Ngaku Polisi R dan AR di Dibekuk

BUBUN/BANDUNG EKSPRES
PELAKU DIAMANKAN: Dua pelaku saat diamankan di Mapolres Cimahi, keduanya melakukan pencurian dengan kekerasan dengan mengaku-ngaku sebagai anggota Satreskim Polda Jabar.

bandungekspres.co.id, CIMAHI – Dua pelaku pencurian dengan kekerasan R, 30, dan AR, 27, diringkus anggota Reskrim Polres Cimahi. Informasi diperoleh saat menjalankan aksinya kedua pelaku mengaku-ngaku sebagai anggota Satuan Narkoba Polda Jabar.

Menurut Kasat Reskrim Polres Cimahi AKP Reza Arifian, penangkapan pelaku berawal dari adanya informasi masyarakat jika ada beberapa warga yang diambil barangnya oleh pelaku yang mengaku-ngaku sebagai anggota polisi.  ”Kemudian kami melakukan penyelidikan, dari beberapa TKP yang terjadi kalau pelakunya adalah sama. Kami kemudian menangkap pelaku berisinial R dan AR karena sudah melakukan pencuriaan dengan kekerasan,” kata Kasat Reskrim Polres Cimahi AKP Reza Arifian, kemarin (28/11).

Lanjut dia, modus operandi para pelaku dengan mengaku sebagai anggota Narkoba dan menuduh korban para pelaku narkoba. Kemudian R dan AR membawa barang-barang milik korban. Mereka juga tidak segan-segan melukai korbannya jika melawan.  ”Kami mengamankan beberapa barang bukti, seperti pistol mainan yang digunakan pelaku untuk menakut-nakuti korbannya, surat perintah palsu, lakban, motor, handphone, kaos dan tas kulit imitasi,” ungkapnya.

Dia mengatakan, pelaku mengaku-ngaku sebagai salah seorang anggota Satuan Narkoba Polda Jabar.
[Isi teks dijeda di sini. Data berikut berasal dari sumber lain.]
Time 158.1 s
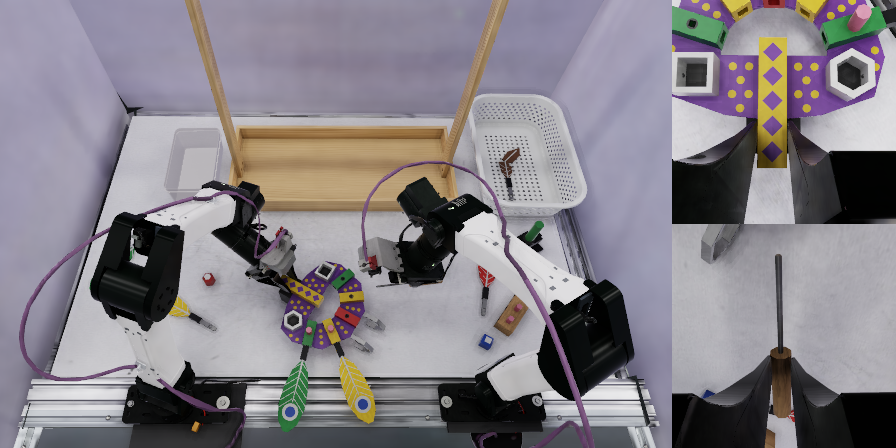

Namun setelah dilakukan penelusuran sampai ke Propam akhirnya petugas Polres Cimahi menyimpulkan jika pelaku diduga merupakan polisi gadungan dengan menggunakan surat perintah bodong untuk mengelabui korbannya. ”Pelaku menggunakan surat perintah bodong untuk melakukan aksinya,” sebutnya.

Dikatkan Reza, dari hasil investigasi pelaku telah melakukan pencurian dengan kekerasan pada Minggu (25/09) sekitar pukul 03.30 di Kampung Ubug, RW 10 Kelurahn baros Kecamatan Cimahi Tengah. Saat itu, pelaku menunjukan sebuah rumah kost ternyata di rumah kost tersebut terjadi pencurian dengan kekerasan, yang dilakukan R dan AR terhadap korban bernama Rahmat dengan cara memasuki rumah kost dan membekap korban yang sedang tidur, lalu memukul korban dengan pistol mainan.  ”Pelaku mengaku seorang polisi yang sedang mencari pelaku Narkoba dan mengambil barang barang milik korban, setiap melakukan melakukan pencurian pelaku selalu mengaku polisi, ” sebutnya.